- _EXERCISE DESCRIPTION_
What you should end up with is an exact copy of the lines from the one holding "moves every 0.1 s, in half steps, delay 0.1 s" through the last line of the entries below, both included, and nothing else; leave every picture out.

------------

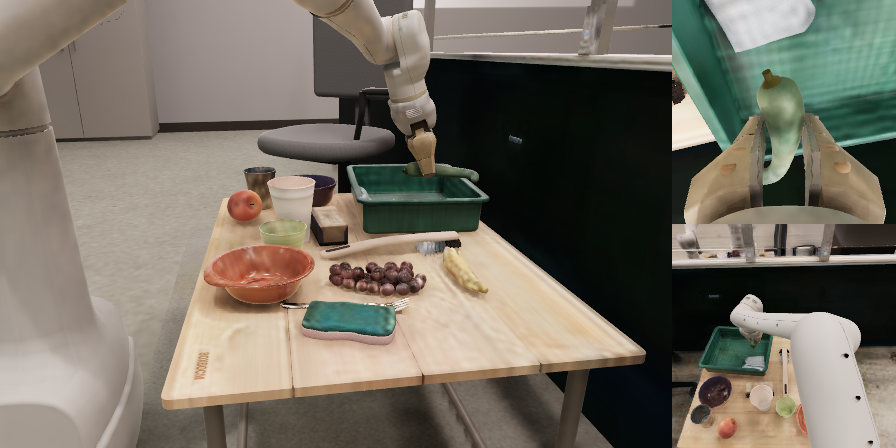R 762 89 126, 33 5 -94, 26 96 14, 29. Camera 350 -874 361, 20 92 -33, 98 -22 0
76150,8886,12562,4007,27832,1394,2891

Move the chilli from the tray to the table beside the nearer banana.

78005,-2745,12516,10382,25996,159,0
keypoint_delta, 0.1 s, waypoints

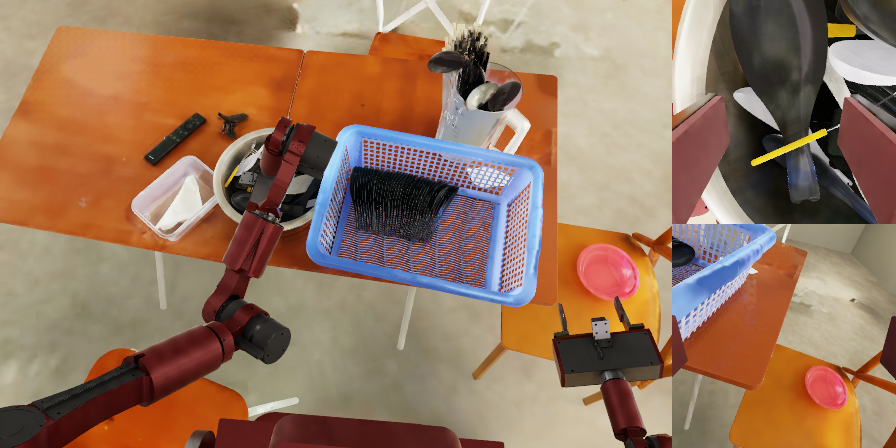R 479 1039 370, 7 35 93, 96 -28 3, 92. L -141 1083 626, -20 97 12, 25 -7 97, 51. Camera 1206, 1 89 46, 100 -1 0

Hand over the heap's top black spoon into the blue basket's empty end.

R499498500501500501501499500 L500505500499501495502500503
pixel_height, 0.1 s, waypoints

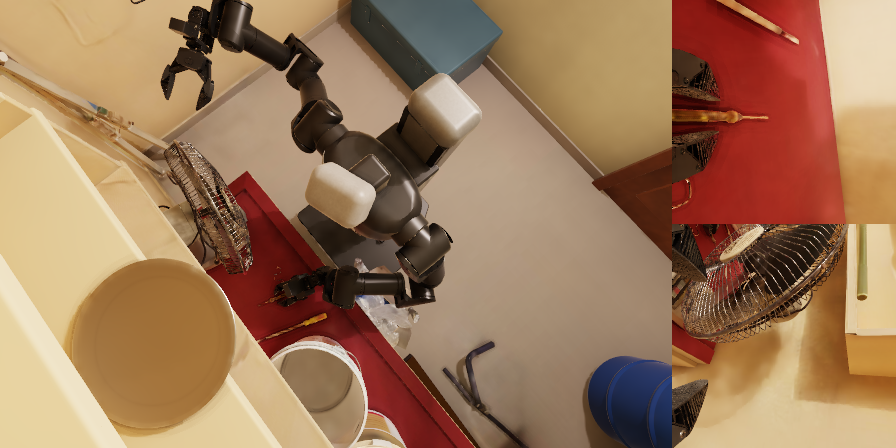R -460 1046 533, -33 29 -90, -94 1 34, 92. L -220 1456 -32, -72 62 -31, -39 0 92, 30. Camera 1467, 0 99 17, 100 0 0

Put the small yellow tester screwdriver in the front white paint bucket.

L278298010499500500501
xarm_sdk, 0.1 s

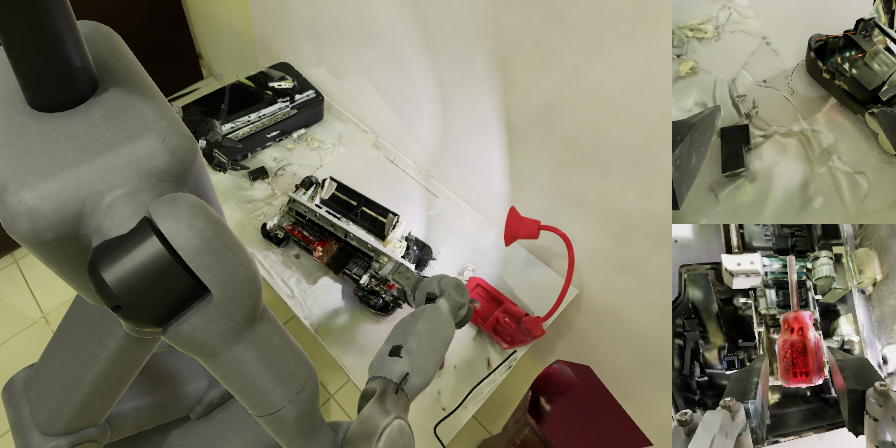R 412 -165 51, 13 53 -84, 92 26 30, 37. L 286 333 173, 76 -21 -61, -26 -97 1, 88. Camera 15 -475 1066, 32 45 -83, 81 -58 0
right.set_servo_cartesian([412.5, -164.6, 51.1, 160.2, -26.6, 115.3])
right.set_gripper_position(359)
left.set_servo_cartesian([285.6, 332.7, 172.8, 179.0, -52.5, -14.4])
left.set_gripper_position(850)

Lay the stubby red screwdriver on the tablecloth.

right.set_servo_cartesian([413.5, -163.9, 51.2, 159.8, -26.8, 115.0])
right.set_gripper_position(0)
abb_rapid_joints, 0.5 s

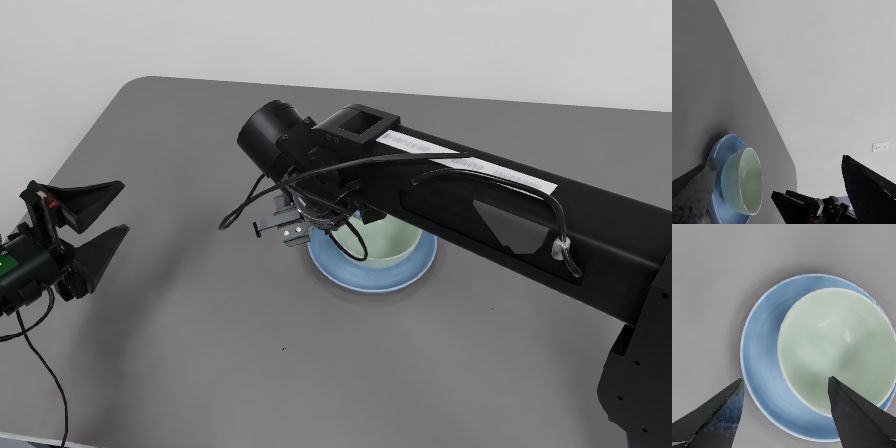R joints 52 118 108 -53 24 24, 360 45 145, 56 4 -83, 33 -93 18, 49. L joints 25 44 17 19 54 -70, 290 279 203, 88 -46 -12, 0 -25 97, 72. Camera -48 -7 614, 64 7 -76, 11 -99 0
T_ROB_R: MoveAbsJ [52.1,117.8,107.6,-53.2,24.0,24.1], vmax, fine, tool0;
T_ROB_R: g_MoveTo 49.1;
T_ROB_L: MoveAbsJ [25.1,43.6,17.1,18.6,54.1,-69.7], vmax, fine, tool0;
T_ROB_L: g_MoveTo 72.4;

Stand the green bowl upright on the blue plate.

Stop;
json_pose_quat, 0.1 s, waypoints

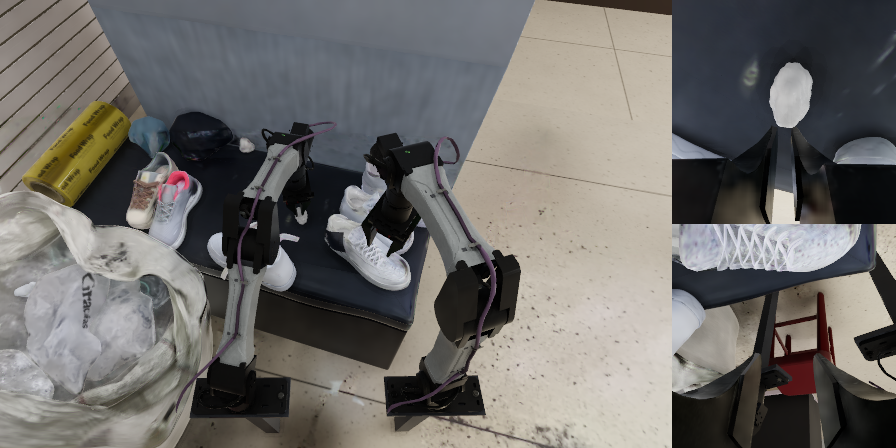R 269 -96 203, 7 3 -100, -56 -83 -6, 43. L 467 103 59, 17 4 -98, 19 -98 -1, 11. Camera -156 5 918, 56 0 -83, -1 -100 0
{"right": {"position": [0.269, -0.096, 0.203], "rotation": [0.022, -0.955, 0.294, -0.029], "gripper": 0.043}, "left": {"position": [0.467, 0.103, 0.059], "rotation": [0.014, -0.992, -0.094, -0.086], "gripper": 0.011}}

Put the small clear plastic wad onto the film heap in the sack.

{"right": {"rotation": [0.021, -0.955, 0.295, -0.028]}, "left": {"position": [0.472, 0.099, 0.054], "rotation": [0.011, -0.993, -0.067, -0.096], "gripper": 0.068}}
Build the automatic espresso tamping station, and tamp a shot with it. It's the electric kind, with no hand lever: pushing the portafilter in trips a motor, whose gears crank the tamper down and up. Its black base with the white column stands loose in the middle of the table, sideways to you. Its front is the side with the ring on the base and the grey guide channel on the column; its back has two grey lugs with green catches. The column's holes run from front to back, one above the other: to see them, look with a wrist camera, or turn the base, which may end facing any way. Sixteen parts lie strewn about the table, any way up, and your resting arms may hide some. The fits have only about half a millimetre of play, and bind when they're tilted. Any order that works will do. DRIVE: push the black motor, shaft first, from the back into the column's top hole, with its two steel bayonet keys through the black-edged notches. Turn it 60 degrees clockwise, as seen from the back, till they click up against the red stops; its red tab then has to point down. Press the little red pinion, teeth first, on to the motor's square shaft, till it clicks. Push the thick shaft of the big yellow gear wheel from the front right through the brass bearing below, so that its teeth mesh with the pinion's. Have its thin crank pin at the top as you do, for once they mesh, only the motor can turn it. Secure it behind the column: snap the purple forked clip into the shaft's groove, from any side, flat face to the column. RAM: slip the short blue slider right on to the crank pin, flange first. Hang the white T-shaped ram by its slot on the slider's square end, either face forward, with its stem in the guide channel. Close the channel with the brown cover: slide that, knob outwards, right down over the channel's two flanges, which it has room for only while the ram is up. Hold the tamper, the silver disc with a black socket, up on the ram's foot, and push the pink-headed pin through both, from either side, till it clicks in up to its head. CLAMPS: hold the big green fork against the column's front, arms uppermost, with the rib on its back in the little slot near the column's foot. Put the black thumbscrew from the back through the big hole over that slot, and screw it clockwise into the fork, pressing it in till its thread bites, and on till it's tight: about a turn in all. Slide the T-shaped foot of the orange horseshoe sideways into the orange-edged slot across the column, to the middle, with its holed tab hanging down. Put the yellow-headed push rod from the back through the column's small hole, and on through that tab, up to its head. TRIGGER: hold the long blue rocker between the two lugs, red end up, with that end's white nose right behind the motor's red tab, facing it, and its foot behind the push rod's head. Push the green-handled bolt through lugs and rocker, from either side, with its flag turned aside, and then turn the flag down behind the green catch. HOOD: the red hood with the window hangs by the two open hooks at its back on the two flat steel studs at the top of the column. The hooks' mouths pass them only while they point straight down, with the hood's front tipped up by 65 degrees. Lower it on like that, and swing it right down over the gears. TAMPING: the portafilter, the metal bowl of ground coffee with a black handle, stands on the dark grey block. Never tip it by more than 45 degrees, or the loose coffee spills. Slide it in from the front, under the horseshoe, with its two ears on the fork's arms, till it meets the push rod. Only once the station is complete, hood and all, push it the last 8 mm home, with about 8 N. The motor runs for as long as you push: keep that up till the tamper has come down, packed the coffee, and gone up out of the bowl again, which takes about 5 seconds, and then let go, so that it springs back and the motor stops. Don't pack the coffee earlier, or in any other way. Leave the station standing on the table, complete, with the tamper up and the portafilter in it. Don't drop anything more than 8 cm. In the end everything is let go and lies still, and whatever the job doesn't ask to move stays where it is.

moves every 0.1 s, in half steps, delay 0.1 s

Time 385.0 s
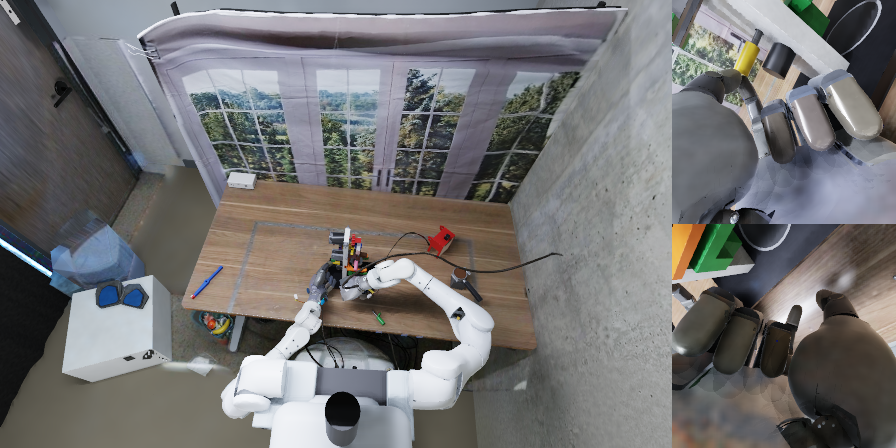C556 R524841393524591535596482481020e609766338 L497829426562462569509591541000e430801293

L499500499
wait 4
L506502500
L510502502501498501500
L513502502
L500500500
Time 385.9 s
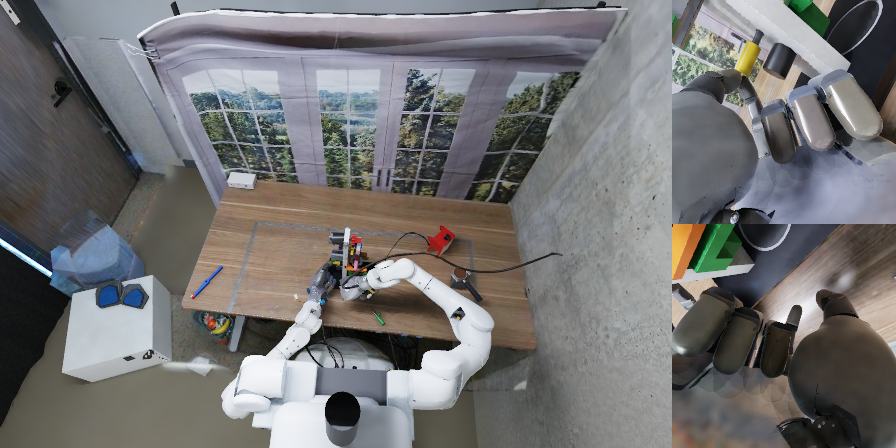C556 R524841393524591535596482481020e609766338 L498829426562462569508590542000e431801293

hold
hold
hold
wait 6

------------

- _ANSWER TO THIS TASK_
moves every 0.1 s, in half steps, delay 0.1 s

Time 385.0 s
C556 R524841393524591535596482481020e609766338 L497829426562462569509591541000e430801293

L499500499
wait 4
L506502500
L510502502501498501500
L513502502
L500500500
Time 385.9 s
C556 R524841393524591535596482481020e609766338 L498829426562462569508590542000e431801293

hold
hold
hold
wait 6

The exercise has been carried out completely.